In a partially asynchronous online course, students must (a) attend 75% of face-to-face or synchronous online class meetings and (b) complete, at a minimum, 75% of the coursework for the course. The course instructor shall determine the coursework that students must complete to satisfy this requirement and shall be responsible for determining whether a student has satisfied it. For purposes of this policy, a partially asynchronous online course is one that combines regularly scheduled face-to-face or online synchronous class meetings with asynchronous online components that replace more than 25% of the regularly scheduled classroom sessions or direct faculty instruction.
Seminars, Clinics, and Experiential Courses
In seminars, experiential courses, Moot Court (Law 5855), and other similar courses, the attendance requirement may be higher, as established by the instructor for the course.

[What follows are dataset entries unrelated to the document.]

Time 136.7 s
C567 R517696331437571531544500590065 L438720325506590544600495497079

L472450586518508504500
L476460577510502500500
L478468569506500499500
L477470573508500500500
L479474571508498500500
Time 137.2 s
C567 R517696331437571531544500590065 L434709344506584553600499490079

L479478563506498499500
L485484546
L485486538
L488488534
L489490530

A first-year student who fails to comply with attendance requirements in any course shall receive a grade of 1.3 in the course and shall be required to repeat the course. A second- or third-year student who fails to comply with attendance requirements in any course will be administratively dropped from the course and a notation to that effect will be printed on the student’s official transcript. If the course is a seminar, an experiential course, Moot Court (Law 5885), or a similar course, the Associate Dean for Academic Affairs, in consultation with the instructor for the course, may determine that the student should remain enrolled in the course and the instructor for the course may impose additional penalties for failure to comply with attendance requirements.

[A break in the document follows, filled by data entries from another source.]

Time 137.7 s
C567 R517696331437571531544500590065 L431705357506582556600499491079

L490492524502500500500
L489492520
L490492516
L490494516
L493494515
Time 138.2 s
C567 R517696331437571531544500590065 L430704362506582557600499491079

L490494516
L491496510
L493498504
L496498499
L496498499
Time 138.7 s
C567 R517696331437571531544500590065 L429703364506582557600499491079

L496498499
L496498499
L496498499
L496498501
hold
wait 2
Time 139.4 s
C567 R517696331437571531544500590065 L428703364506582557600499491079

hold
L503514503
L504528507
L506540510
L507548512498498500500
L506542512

Absences Due to Religious Activities
Any student who wishes to be absent from a face-to-face or fully synchronous online class meeting or desires an extension for the completion of activities and/or assessments in a fully asynchronous or partially asynchronous online course in order to engage in activities that are either fundamental to the student’s religion or that express adherence to the student’s religious faith should notify the Associate Dean for Academic Affairs via email outlining briefly the necessity for the absence or extension and requesting approval.

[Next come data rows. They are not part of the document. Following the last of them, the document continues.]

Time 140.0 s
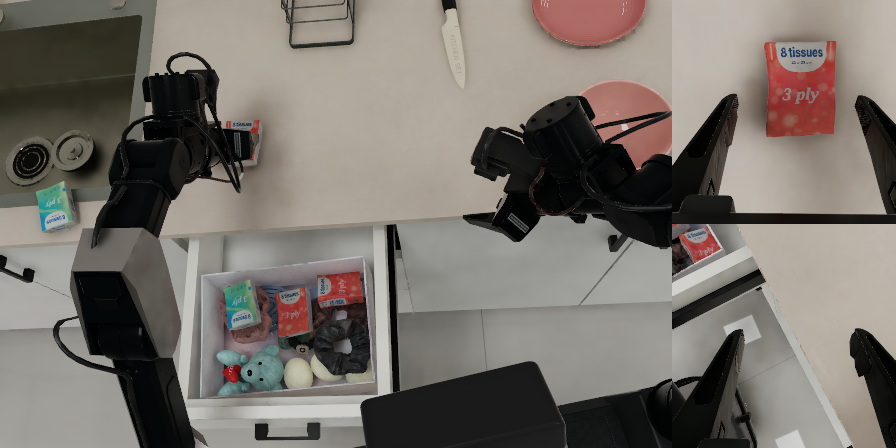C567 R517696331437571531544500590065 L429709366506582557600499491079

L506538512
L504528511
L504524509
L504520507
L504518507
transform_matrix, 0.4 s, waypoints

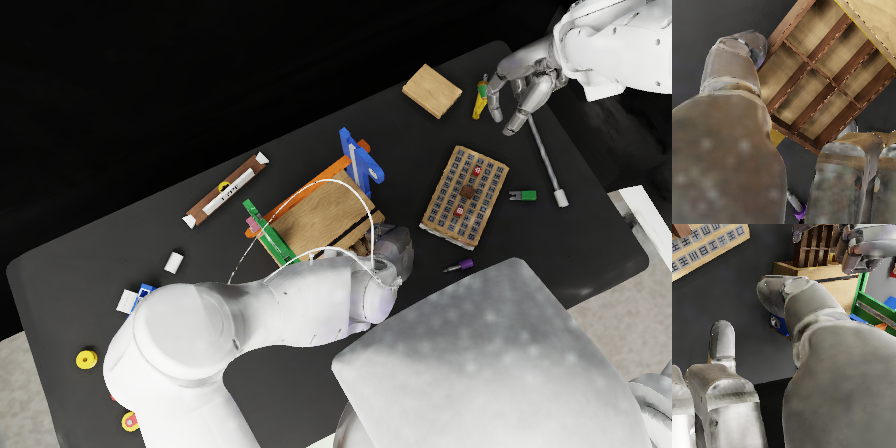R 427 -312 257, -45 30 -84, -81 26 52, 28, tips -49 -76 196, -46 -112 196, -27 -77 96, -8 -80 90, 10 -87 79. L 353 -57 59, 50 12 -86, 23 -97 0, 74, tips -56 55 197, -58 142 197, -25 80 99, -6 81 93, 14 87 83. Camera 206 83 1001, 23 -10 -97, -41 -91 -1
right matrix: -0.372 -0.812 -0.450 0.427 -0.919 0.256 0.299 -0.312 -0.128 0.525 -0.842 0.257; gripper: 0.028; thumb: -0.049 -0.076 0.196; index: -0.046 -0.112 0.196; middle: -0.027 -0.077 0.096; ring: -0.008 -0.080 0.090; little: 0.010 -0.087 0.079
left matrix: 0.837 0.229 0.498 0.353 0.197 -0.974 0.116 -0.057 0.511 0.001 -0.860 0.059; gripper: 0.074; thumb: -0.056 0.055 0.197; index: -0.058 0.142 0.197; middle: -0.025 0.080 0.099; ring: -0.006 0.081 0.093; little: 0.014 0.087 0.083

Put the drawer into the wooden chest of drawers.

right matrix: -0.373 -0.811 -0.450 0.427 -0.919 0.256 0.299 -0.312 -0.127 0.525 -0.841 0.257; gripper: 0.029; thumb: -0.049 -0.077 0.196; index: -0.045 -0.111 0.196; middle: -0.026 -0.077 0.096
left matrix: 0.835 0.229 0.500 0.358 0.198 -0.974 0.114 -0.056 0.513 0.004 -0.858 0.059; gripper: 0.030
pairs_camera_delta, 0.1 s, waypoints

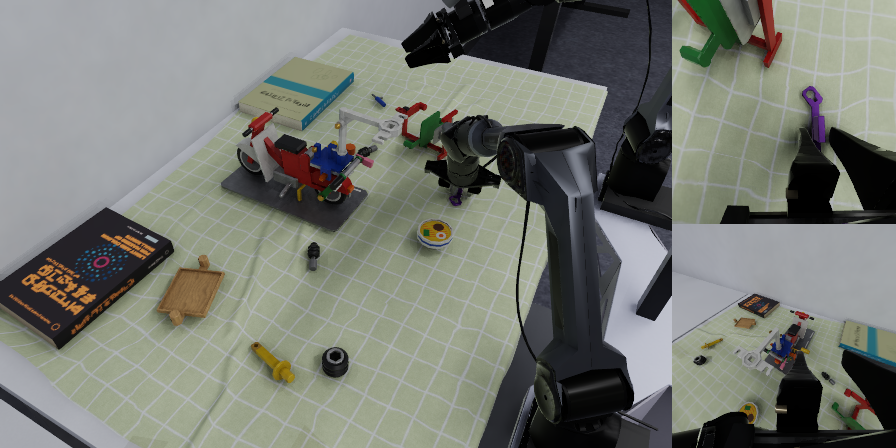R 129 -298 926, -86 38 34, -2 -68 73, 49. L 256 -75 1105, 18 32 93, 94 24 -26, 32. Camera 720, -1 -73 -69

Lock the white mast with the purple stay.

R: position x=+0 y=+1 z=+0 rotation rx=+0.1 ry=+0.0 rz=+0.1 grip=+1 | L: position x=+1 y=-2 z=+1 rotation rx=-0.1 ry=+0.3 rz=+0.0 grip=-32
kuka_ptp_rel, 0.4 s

Attendance in face-to-face courses is tracked using physical roll sheets, or the Moodle Attendance Activity, or both. In fully synchronous online courses, attendance is tracked using the Moodle Attendance Activity. A faculty member may elect to use electronic attendance-tracking software other than the Moodle Attendance Activity; however institutional support may not be available for that software. In circumstances such as the COVID-19 Pandemic, attendance is tracked electronically.
It is each student’s responsibility to make sure to record their attendance in each class meeting in which the student is present. It is a violation of the Code of Student Professional Responsibility to falsify attendance information in any manner. Such falsification includes, but is not limited to, the following: “backsigning” for the dates on which the student was not present; recording attendance for another student who is not present; procuring another student to record attendance for a student who was not present; recording attendance when the student was not actually present or has missed a substantial portion of the class; or sharing credentials for recording attendance through Moodle or other attendance-tracking software with a student who was not actually present in class or has missed a substantial portion of the class.
In fully asynchronous and partially asynchronous courses, faculty members will set and track attendance benchmarks as contemplated above.